The onrushing horde bore the marks of Chaos on their skin: the stigmata of mutation, the tattooed runes of evil magic. The banners of the Dark Gods fluttered in the chill wind that blew out from the uttermost north.
Morathi moistened her lips with her tongue. Her spell of far-seeing allowed her to make out the smallest details if she focussed on them: the rings that pierced warped flesh, the blood that caked the spikes of black armour, the unholy fanaticism that glittered in every eye.

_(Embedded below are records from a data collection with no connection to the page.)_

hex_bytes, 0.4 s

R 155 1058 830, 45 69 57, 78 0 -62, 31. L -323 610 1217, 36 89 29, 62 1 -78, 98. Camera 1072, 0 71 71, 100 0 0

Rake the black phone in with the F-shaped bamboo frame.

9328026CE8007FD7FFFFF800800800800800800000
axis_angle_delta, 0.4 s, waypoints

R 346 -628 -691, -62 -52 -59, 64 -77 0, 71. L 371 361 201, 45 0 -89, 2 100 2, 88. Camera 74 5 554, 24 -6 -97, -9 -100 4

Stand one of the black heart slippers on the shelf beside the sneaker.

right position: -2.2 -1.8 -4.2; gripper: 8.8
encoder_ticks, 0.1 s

How many times had she seen their like before, she wondered? How often had she encountered the followers of the Dark Gods since that first time more than six thousand years before? Her own legion trembled. They feared for their lives and rightly so. Compared to these deadly newcomers they were a flock of lambs in the path of a pack of wolves.

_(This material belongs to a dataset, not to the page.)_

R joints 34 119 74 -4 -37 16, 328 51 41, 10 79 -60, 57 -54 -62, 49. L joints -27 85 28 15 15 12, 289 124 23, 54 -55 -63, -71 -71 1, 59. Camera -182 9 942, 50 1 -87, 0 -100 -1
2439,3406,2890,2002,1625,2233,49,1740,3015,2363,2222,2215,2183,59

She strode to the front of her force and stood beneath her unfurled banner. She raised one delicate and lovely fist in the air. Her musicians struck up. Trumpets sounded. Braziers were lit. Narcotic incense drifted on the wind.
Her followers slowly deployed in the cold desert, a carnival procession in the midst of a slag-strewn wasteland. There were thousands of them, selected for their beauty and their erotic skills and their ability to endure the caresses of even the most repellent with a smile. Hers was not an army that could conquer anyone in battle nor was it expected to. Her son had legions of warriors who could kill and slaughter. This army would triumph in another way.

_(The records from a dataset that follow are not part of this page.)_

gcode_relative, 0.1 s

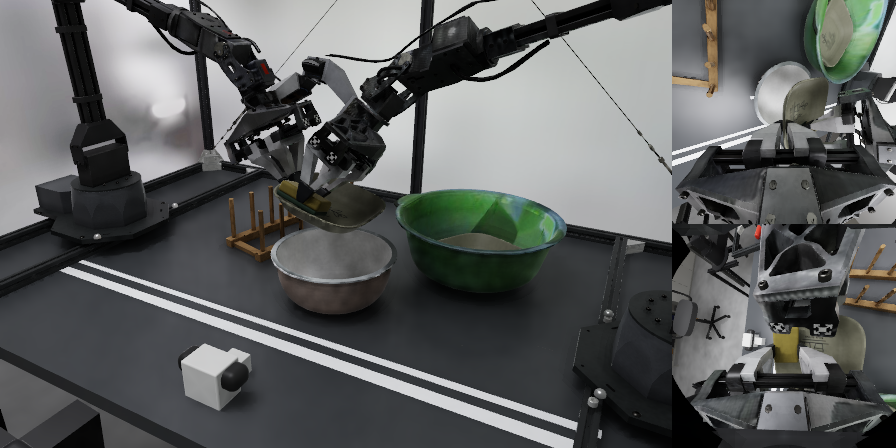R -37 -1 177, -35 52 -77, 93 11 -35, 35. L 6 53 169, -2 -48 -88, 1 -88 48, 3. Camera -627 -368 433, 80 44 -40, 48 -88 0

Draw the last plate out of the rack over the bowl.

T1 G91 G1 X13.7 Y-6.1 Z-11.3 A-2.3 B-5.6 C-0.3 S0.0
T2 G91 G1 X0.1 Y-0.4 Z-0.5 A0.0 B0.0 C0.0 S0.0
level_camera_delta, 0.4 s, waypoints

It was just as well she was not expecting these pampered pets to fight, she thought. Most of these beautiful girls and boys could not hold a blade properly. Their talents ran in other directions, just as hers did. The difference between her and them was that she could do battle if she needed to and would if the necessity arose.
She had fought beside Aenarion in the days of her youth, killing daemons, slaughtering the enemies of her people with wild abandon. She had cast spells and brewed poisons and worked out battle strategies for his armies. She had used her gift of visions to grant the elves victories innumerable.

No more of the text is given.